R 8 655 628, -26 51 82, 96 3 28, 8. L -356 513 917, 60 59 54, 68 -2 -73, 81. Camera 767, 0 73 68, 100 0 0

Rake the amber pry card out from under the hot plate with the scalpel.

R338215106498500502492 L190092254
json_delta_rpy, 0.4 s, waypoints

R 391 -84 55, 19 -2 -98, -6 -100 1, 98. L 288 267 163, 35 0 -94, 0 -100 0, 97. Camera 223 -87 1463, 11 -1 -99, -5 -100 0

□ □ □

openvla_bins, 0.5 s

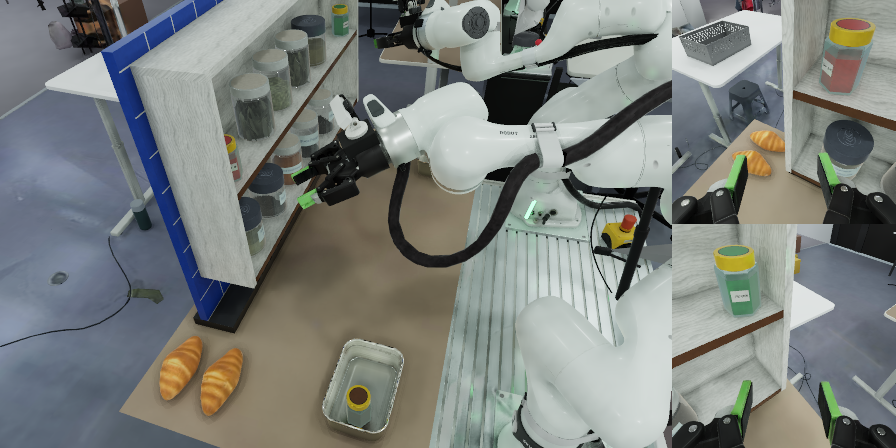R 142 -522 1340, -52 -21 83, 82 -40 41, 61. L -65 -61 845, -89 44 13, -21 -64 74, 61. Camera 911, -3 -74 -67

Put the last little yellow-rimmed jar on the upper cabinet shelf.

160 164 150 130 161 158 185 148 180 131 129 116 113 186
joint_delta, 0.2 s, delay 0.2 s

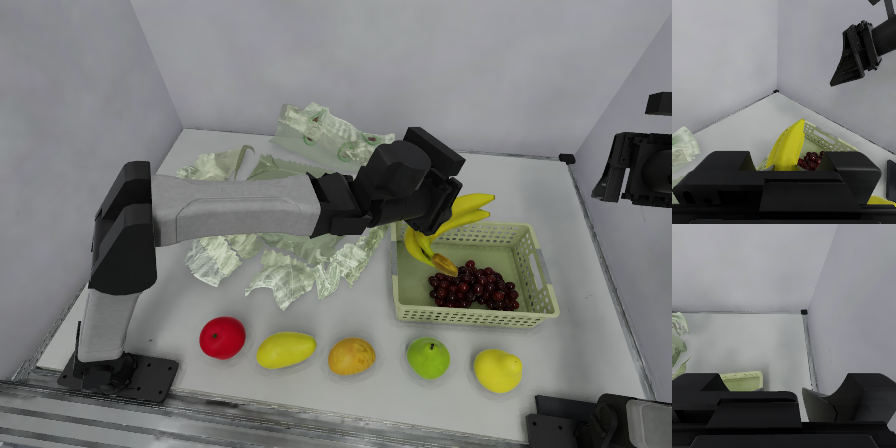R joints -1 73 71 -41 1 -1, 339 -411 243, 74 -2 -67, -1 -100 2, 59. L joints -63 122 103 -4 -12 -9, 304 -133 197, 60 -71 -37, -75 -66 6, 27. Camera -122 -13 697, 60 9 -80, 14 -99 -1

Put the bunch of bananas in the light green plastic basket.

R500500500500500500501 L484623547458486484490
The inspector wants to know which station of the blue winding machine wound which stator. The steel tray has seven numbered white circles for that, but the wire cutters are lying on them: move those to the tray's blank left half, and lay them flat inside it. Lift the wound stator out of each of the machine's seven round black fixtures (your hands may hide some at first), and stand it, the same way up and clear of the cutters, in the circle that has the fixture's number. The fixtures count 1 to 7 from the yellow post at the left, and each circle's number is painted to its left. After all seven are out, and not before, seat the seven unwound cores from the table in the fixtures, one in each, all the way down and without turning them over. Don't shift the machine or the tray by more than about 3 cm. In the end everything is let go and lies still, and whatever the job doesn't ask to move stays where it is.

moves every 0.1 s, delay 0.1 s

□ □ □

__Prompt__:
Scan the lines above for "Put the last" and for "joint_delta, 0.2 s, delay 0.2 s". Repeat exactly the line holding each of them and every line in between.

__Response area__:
Put the last little yellow-rimmed jar on the upper cabinet shelf.

160 164 150 130 161 158 185 148 180 131 129 116 113 186
joint_delta, 0.2 s, delay 0.2 s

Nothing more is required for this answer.